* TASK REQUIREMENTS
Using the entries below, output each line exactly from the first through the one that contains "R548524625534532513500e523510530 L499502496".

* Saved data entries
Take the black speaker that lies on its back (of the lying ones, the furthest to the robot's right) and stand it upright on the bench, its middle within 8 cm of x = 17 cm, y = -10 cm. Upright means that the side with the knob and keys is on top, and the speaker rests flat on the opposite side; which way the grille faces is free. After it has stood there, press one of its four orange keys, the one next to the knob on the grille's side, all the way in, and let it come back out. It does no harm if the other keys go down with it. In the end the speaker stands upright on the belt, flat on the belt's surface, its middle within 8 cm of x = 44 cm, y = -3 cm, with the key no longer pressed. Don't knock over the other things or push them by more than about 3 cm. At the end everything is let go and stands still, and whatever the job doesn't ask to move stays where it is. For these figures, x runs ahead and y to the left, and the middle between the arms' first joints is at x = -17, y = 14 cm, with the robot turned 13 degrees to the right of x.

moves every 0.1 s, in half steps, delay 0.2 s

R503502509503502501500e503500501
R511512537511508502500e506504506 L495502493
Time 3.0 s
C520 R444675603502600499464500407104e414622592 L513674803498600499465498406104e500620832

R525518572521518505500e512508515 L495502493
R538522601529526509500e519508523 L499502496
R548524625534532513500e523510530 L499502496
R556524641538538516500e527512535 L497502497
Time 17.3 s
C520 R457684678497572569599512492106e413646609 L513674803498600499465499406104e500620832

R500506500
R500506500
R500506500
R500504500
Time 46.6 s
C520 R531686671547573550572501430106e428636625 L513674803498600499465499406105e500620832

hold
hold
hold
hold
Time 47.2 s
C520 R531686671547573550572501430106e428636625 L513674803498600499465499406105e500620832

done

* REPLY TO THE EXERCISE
Take the black speaker that lies on its back (of the lying ones, the furthest to the robot's right) and stand it upright on the bench, its middle within 8 cm of x = 17 cm, y = -10 cm. Upright means that the side with the knob and keys is on top, and the speaker rests flat on the opposite side; which way the grille faces is free. After it has stood there, press one of its four orange keys, the one next to the knob on the grille's side, all the way in, and let it come back out. It does no harm if the other keys go down with it. In the end the speaker stands upright on the belt, flat on the belt's surface, its middle within 8 cm of x = 44 cm, y = -3 cm, with the key no longer pressed. Don't knock over the other things or push them by more than about 3 cm. At the end everything is let go and stands still, and whatever the job doesn't ask to move stays where it is. For these figures, x runs ahead and y to the left, and the middle between the arms' first joints is at x = -17, y = 14 cm, with the robot turned 13 degrees to the right of x.

moves every 0.1 s, in half steps, delay 0.2 s

R503502509503502501500e503500501
R511512537511508502500e506504506 L495502493
Time 3.0 s
C520 R444675603502600499464500407104e414622592 L513674803498600499465498406104e500620832

R525518572521518505500e512508515 L495502493
R538522601529526509500e519508523 L499502496
R548524625534532513500e523510530 L499502496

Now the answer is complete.